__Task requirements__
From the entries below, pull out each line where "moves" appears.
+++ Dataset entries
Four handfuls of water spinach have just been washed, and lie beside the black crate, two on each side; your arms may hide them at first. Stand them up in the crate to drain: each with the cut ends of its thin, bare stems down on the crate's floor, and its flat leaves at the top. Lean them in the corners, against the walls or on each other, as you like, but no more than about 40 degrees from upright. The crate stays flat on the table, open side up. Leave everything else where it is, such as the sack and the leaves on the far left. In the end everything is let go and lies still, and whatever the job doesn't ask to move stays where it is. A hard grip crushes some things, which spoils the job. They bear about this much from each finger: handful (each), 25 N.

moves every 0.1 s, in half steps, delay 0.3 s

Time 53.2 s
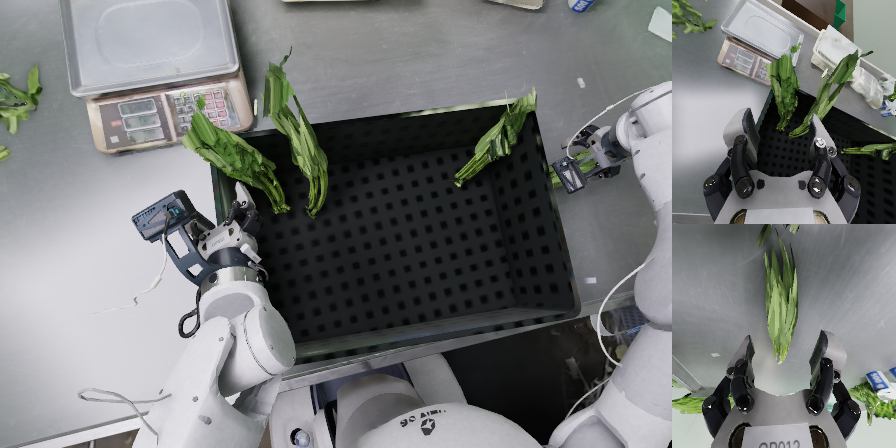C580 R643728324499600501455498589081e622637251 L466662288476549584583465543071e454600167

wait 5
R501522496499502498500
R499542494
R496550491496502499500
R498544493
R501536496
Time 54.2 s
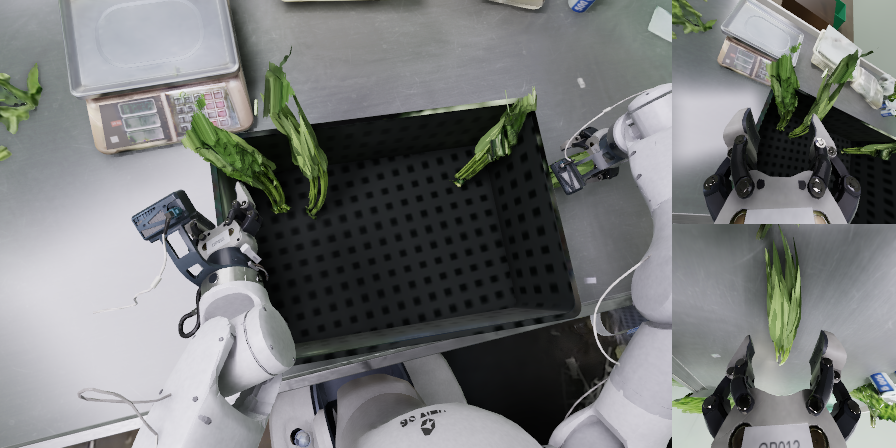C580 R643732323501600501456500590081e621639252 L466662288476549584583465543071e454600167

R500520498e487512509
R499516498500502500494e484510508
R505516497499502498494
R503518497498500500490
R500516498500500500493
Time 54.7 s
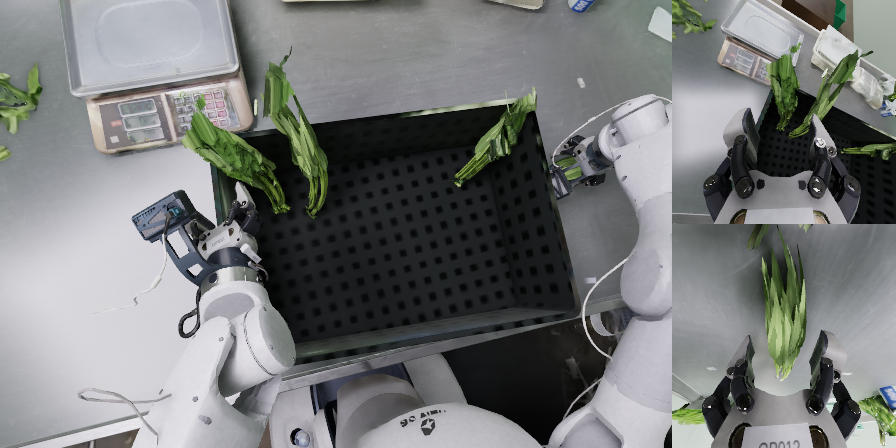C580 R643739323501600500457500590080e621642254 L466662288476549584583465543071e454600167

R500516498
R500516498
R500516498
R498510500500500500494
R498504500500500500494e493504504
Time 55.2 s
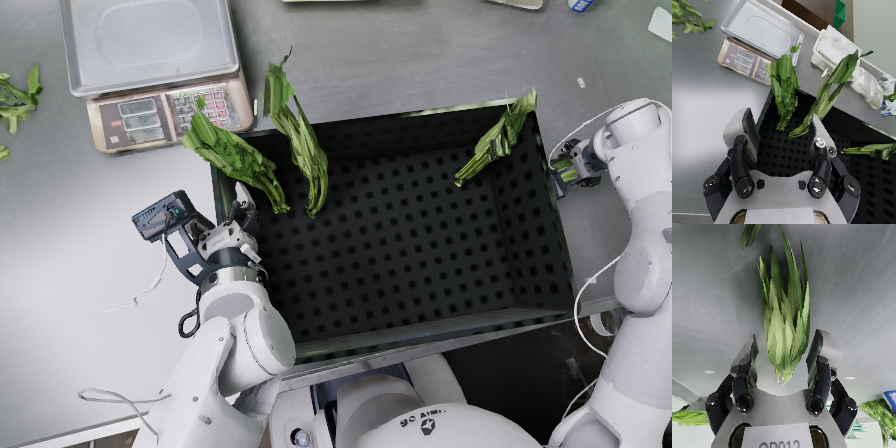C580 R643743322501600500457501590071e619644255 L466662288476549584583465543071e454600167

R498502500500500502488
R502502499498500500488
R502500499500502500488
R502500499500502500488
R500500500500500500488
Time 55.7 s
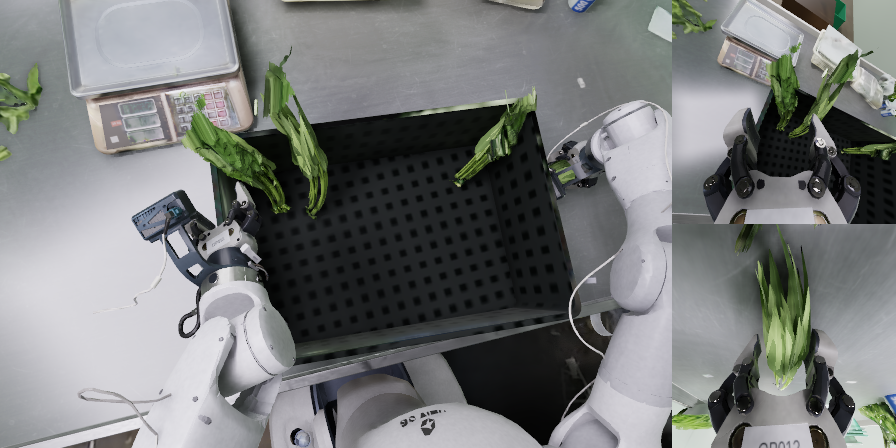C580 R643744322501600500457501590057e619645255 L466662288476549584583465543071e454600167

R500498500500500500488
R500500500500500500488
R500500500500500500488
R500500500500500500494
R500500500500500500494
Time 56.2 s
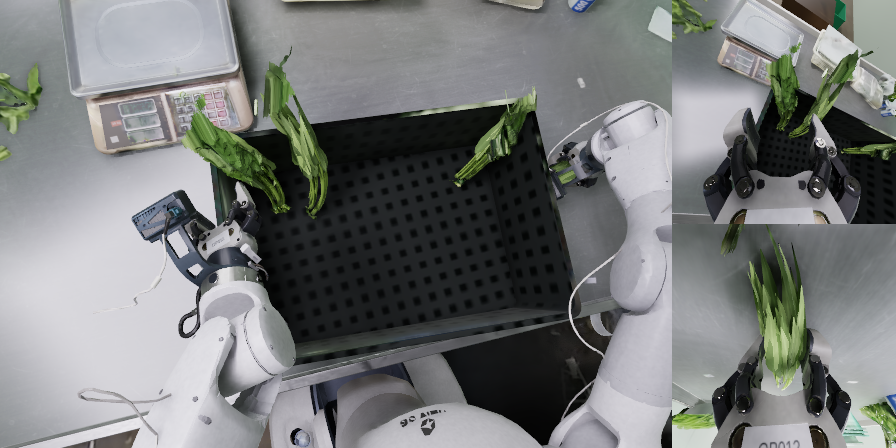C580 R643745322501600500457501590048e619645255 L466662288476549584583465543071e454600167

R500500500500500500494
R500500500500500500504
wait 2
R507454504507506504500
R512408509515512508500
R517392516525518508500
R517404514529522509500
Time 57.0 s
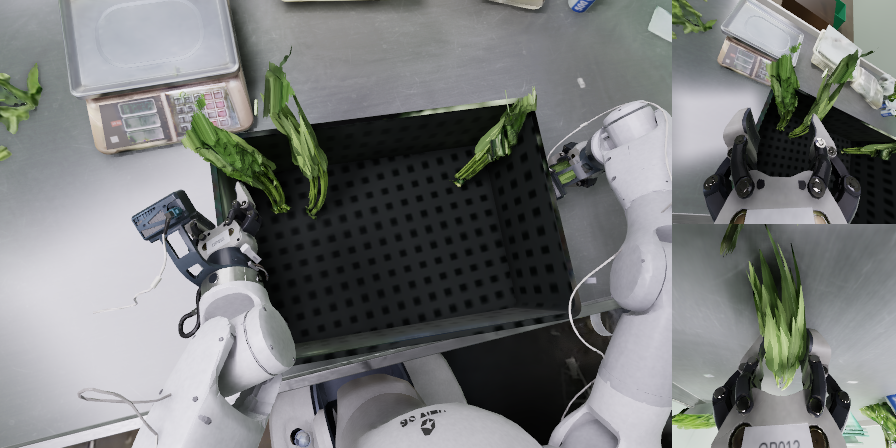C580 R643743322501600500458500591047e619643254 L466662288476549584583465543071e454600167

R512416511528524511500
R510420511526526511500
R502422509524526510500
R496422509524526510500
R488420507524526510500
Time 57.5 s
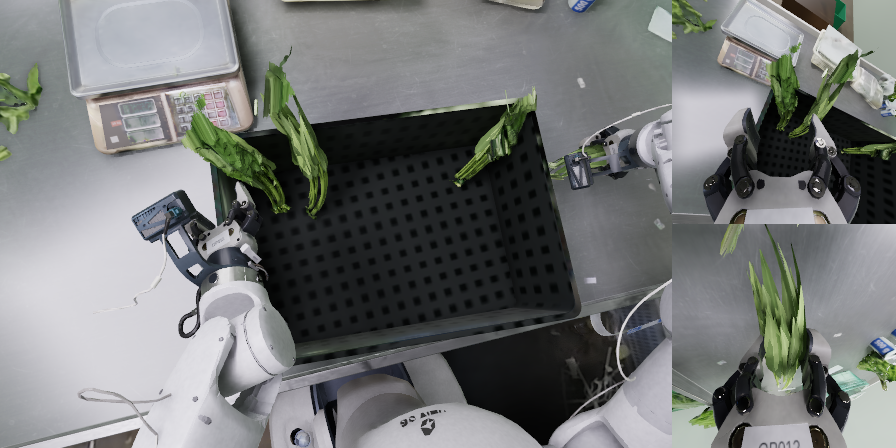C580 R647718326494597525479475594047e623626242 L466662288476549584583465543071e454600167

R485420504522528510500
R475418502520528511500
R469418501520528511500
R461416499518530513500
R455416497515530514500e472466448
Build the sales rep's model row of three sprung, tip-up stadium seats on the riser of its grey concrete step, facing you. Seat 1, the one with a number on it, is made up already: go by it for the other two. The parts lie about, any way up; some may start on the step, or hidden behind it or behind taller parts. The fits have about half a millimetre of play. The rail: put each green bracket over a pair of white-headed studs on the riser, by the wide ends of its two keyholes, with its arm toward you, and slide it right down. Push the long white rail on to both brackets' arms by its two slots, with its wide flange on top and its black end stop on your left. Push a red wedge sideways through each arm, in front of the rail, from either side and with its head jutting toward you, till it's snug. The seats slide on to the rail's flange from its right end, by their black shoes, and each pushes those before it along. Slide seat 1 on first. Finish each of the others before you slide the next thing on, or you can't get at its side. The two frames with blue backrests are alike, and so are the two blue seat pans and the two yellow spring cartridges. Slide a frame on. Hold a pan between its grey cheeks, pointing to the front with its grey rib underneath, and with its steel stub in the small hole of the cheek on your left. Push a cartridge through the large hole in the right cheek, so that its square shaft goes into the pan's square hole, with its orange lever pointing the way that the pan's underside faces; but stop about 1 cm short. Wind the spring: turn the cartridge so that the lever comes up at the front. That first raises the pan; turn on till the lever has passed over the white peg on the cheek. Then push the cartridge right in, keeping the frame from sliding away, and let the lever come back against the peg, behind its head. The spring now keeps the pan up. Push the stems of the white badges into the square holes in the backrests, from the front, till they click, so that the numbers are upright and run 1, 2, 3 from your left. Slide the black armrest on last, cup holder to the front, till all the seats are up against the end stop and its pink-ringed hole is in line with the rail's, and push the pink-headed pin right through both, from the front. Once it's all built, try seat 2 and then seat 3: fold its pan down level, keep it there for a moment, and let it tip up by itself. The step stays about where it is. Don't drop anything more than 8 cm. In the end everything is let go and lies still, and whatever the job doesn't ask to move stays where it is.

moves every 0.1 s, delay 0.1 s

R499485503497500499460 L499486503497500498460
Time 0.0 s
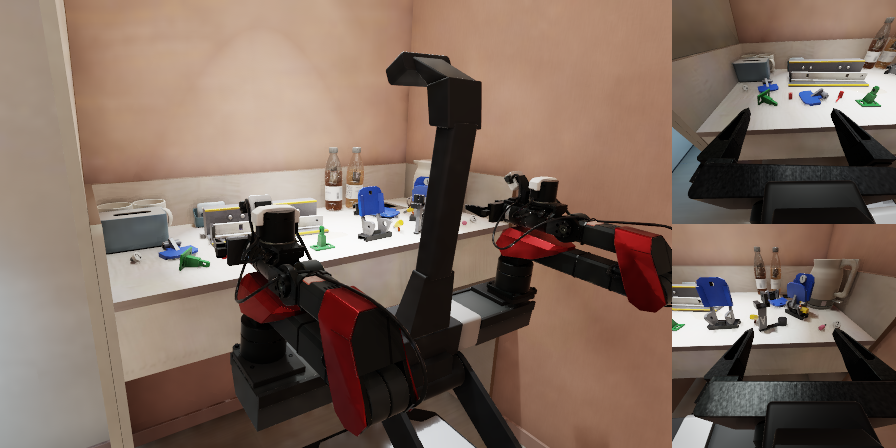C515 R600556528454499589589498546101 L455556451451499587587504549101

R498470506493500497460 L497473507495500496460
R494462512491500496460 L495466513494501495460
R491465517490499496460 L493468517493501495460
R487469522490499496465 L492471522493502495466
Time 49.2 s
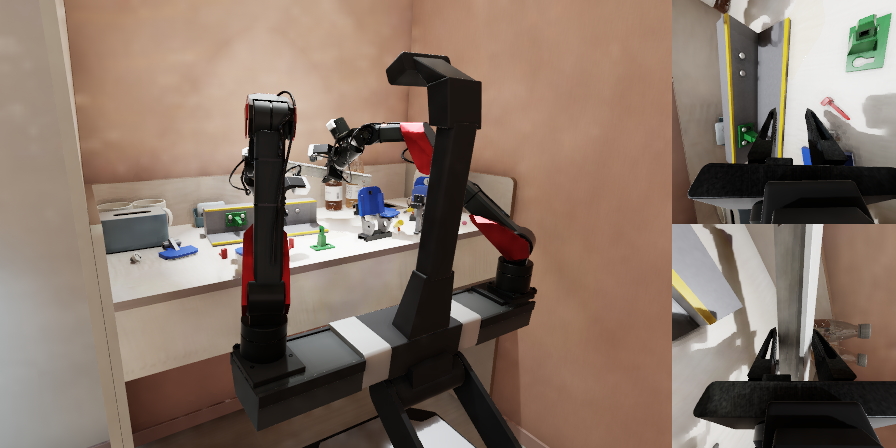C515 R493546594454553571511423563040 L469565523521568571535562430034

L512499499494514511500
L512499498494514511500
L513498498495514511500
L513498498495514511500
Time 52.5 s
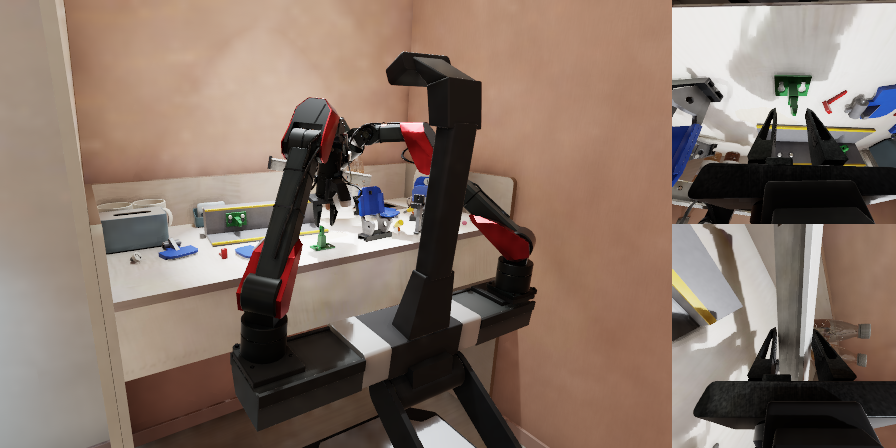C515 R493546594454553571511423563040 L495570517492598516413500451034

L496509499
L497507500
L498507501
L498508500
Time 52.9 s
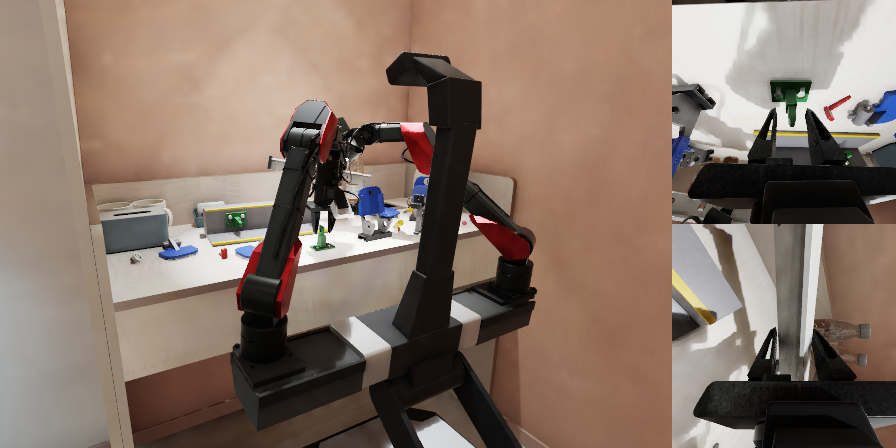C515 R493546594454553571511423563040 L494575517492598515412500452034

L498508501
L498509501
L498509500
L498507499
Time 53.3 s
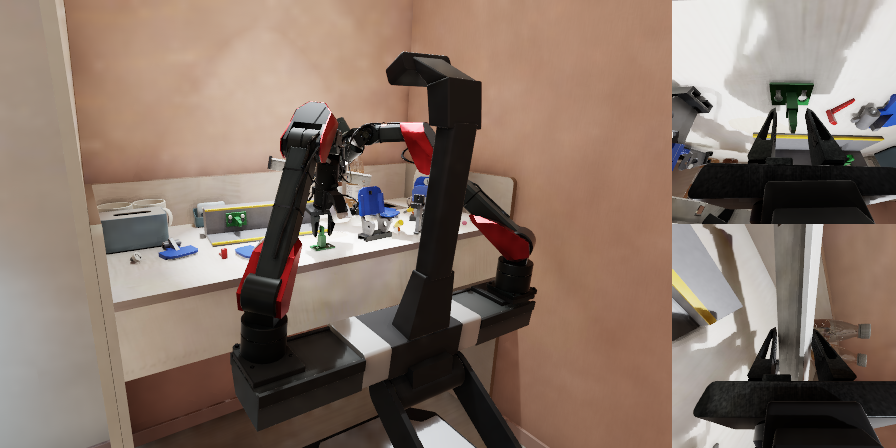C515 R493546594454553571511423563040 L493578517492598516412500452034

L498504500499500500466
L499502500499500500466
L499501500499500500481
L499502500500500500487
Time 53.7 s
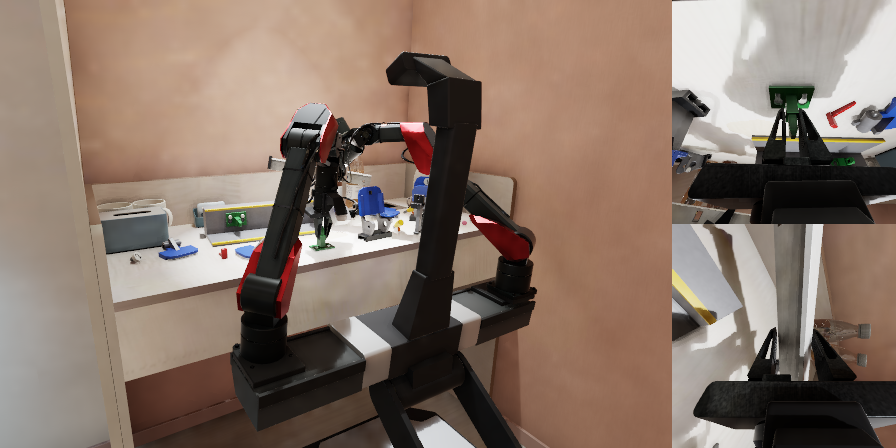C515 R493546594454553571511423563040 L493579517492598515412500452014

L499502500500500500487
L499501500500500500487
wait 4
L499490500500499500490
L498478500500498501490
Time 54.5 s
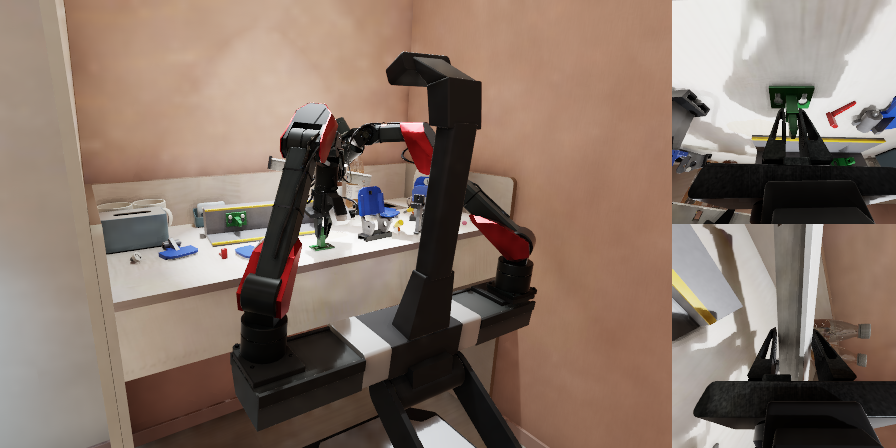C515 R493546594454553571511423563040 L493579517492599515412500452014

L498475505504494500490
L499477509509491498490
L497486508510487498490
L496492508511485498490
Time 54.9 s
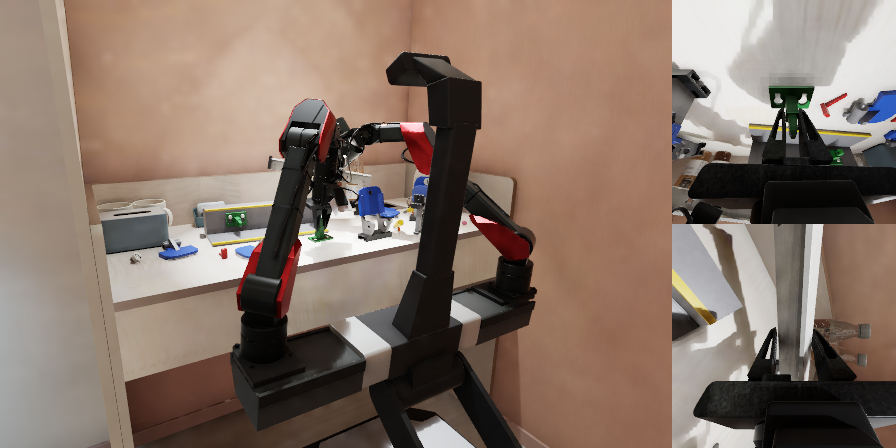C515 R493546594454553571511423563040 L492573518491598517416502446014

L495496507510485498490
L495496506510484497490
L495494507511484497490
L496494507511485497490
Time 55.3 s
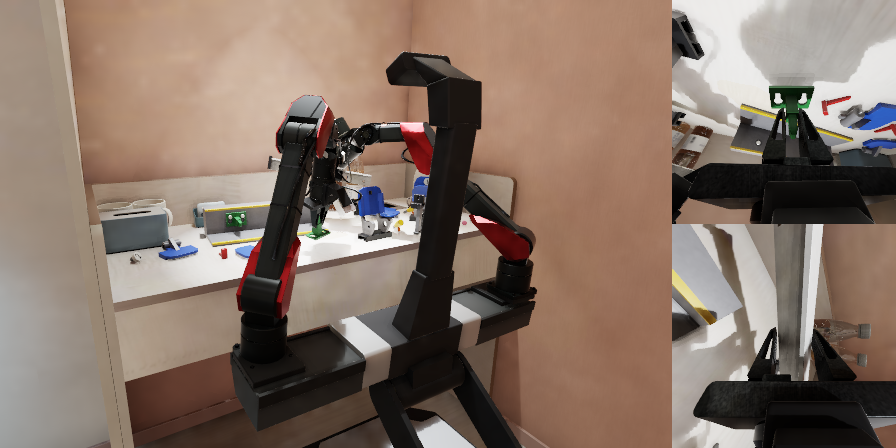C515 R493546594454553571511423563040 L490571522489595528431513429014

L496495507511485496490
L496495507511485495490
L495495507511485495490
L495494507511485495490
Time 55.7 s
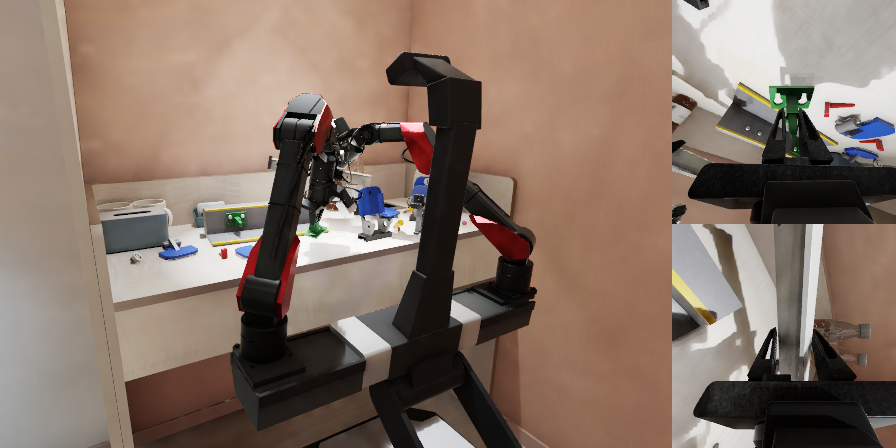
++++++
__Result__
moves every 0.1 s, in half steps, delay 0.3 s
moves every 0.1 s, delay 0.1 s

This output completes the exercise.